QLoRA-LLaMA-1B matches random forest IoT detection accuracy

Scientists achieved an F1-score of 0. Experiments focused on transforming network traffic features into concise natural language prompts, enabling efficient adaptation of the LLM even with constrained hardware resources. The team meticulously measured the model’s ability to discern established attack patterns, validating its effectiveness against previously identified threats.

Results demonstrate a significant breakthrough in zero-shot attack detection, with the system achieving 42.63% accuracy on unseen attack types without any additional training. This was accomplished through the integration of Retrieval-Augmented Generation (RAG), allowing the LLM to leverage external knowledge and reason about novel threats. Data shows that the RAG-enhanced system effectively generalizes to previously unknown attacks by retrieving relevant information and applying contextual understanding. Scientists recorded this zero-shot capability as a key advantage over traditional machine learning models, which typically require retraining to address emerging threats.

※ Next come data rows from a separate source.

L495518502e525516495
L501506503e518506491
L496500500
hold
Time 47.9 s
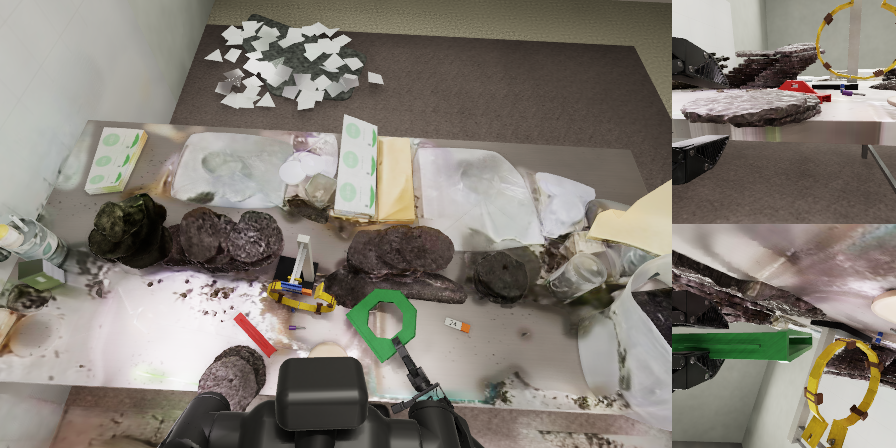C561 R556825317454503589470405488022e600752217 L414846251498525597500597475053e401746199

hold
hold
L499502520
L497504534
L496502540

The work details a unified LLM-based framework capable of handling both known and unknown attacks, overcoming the limitations of conventional intrusion detection systems. Researchers transformed numerical network features into natural language, facilitating the adaptation of decoder-only LLMs like LLaMA-1B, GPT-2, LLaMA-3.2-1B, Meta-LLaMA-3-8B, and Mistral-v0.3-7B using QLoRA fine-tuning. Measurements confirm that this structured-to-text conversion is crucial for efficient processing and adaptation under resource constraints, making the approach viable for deployment on IoT devices. Tests prove the effectiveness of the methodology across multiple LLM architectures, highlighting the versatility of the proposed framework. The breakthrough delivers a practical solution for next-generation IoT intrusion detection, offering adaptability and resource efficiency. Experiments conducted on the CICIoT2023 dataset revealed that a QLoRA-tuned LLaMA-1B model achieved an F1-score of 0.7124, closely matching the performance of a Random Forest baseline (0.7159) when detecting known attacks. Furthermore, the RAG-enhanced system attained 42.63% accuracy in identifying unseen attack types without requiring additional training, showcasing a practical zero-shot capability that surpasses traditional machine learning methods.

This combination of parameter efficiency and retrieval-based context grounding presents a scalable solution for the dynamic landscape of IoT environments. The authors acknowledge a limitation in the study’s scope, noting that results were obtained using a single dataset and broader validation across diverse IoT benchmarks is necessary. Future research will focus on refining retrieval strategies, expanding knowledge bases, and exploring lightweight ensemble methods to improve the detection of subtle or overlapping attack patterns.